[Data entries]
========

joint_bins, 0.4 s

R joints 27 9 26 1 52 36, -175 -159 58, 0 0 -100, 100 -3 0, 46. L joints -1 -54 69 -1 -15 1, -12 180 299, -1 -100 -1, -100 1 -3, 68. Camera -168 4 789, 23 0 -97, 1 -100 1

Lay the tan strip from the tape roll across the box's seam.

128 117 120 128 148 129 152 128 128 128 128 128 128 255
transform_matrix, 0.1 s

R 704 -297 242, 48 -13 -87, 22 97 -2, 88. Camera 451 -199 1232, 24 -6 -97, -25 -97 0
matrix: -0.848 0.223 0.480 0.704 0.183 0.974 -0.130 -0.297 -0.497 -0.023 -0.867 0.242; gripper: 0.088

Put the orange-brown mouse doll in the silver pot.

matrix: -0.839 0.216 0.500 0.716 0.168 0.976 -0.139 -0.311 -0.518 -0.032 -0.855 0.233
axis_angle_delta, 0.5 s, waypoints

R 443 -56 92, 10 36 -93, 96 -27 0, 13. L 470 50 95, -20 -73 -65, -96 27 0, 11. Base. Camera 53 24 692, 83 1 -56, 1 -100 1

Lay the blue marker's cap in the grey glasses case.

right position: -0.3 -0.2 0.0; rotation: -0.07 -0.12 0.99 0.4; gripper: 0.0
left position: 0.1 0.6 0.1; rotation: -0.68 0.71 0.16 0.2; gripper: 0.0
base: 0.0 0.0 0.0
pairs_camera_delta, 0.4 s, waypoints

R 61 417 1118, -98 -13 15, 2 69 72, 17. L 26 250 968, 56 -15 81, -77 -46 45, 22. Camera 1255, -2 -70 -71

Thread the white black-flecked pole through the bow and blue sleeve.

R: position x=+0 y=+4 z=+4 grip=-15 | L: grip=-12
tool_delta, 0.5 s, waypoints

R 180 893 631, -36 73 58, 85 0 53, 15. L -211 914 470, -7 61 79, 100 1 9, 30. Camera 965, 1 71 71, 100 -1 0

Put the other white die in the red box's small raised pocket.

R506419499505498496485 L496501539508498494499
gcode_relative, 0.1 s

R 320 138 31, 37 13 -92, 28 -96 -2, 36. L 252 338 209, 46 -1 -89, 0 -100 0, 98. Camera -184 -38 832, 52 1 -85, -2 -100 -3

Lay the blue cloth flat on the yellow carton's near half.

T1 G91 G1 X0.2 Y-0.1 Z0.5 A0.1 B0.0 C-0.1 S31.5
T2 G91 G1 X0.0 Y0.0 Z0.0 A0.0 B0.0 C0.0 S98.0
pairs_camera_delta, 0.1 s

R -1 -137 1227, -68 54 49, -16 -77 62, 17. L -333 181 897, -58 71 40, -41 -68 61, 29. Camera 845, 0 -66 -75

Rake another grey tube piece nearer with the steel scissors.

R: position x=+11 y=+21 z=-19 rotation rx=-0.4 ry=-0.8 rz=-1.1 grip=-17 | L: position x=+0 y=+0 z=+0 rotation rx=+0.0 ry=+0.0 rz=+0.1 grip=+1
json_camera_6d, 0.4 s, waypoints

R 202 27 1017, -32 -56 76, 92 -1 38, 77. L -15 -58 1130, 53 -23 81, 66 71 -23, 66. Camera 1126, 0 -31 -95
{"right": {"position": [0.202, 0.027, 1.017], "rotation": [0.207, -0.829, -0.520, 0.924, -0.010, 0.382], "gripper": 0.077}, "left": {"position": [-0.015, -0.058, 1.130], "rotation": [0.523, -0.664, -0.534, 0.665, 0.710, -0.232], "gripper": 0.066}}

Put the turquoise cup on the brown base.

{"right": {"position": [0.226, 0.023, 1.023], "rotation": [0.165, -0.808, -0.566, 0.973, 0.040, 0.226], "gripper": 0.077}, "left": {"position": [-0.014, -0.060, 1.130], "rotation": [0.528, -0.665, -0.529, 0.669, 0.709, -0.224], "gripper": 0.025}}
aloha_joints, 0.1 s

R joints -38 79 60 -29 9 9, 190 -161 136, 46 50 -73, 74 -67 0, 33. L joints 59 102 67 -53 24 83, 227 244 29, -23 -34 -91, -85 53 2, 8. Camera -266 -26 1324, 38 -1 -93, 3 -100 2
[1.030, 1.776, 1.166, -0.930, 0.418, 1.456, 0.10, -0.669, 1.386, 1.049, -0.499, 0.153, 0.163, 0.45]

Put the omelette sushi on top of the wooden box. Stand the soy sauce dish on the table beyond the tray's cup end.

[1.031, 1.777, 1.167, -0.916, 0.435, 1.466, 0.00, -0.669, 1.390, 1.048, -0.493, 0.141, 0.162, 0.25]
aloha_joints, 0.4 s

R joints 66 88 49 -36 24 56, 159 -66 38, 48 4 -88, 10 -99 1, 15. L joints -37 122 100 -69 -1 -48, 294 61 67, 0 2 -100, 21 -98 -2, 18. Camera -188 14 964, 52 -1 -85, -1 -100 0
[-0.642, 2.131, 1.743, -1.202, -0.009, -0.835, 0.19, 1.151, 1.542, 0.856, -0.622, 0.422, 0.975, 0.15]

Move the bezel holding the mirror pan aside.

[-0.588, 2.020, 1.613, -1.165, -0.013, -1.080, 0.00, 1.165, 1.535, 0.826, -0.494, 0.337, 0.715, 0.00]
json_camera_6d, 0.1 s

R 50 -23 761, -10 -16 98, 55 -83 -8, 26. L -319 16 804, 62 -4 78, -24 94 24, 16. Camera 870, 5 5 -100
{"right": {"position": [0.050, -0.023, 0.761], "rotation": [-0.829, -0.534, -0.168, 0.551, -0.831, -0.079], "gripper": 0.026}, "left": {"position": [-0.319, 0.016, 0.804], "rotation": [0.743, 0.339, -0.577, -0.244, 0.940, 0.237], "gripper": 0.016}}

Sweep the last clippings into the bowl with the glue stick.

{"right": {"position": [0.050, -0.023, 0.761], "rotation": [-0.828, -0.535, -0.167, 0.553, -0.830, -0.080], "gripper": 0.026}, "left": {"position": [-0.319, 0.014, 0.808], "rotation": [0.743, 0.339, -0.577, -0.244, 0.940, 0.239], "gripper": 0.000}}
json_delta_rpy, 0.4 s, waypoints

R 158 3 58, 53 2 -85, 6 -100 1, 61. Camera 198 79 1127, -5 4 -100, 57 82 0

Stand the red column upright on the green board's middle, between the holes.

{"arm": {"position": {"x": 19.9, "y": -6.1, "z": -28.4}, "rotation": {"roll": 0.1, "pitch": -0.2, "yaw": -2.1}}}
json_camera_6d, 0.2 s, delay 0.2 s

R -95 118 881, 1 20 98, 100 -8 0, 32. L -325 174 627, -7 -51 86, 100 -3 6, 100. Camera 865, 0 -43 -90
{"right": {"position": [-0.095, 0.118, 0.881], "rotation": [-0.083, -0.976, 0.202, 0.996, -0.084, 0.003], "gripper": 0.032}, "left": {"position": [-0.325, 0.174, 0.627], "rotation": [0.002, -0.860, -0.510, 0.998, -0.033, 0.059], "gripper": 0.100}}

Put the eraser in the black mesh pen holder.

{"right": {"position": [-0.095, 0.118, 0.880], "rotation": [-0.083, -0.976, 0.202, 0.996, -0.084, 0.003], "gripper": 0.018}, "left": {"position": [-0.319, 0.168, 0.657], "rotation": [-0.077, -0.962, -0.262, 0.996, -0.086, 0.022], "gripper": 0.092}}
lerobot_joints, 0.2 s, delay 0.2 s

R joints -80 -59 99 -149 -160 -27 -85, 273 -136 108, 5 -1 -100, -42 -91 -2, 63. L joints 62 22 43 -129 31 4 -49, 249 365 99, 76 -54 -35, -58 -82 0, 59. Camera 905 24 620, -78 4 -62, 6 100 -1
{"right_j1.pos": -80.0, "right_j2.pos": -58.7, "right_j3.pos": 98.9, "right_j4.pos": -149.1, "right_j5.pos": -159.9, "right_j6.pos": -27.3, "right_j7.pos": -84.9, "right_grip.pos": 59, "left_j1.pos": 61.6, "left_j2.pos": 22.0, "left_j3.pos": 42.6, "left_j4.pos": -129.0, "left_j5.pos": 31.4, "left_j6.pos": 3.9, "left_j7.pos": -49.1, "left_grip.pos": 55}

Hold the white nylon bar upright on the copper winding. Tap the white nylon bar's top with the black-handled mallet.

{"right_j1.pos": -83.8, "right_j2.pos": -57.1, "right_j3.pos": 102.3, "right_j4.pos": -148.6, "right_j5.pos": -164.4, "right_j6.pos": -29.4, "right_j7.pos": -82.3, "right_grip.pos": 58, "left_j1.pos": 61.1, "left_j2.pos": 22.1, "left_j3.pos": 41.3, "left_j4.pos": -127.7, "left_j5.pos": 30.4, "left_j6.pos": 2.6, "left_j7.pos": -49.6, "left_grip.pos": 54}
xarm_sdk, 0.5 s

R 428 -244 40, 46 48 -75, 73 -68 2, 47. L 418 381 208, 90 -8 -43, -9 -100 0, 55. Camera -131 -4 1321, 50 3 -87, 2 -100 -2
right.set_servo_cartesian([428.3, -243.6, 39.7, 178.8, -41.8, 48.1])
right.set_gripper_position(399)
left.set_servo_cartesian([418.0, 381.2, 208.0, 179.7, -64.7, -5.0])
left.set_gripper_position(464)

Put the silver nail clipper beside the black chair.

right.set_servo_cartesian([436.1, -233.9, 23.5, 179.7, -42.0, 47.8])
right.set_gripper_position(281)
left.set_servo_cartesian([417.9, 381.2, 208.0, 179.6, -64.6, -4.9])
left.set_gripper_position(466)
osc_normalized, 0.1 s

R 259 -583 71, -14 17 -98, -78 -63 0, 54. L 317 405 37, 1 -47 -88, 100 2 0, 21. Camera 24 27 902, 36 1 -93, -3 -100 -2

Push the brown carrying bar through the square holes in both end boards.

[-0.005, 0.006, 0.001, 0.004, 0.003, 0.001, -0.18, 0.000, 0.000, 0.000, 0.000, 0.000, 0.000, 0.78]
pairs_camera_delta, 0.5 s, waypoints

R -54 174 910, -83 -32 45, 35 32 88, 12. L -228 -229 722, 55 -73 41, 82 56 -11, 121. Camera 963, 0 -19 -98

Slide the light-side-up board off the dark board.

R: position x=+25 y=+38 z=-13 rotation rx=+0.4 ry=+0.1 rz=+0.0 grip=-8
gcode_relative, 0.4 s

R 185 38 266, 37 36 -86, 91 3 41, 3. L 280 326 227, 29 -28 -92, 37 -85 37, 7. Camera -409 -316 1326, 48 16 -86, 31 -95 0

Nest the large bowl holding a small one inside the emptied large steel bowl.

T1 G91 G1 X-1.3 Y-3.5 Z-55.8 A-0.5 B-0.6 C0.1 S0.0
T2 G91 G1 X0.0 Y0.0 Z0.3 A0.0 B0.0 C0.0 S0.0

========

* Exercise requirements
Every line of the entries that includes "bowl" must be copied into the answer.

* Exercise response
Sweep the last clippings into the bowl with the glue stick.
Nest the large bowl holding a small one inside the emptied large steel bowl.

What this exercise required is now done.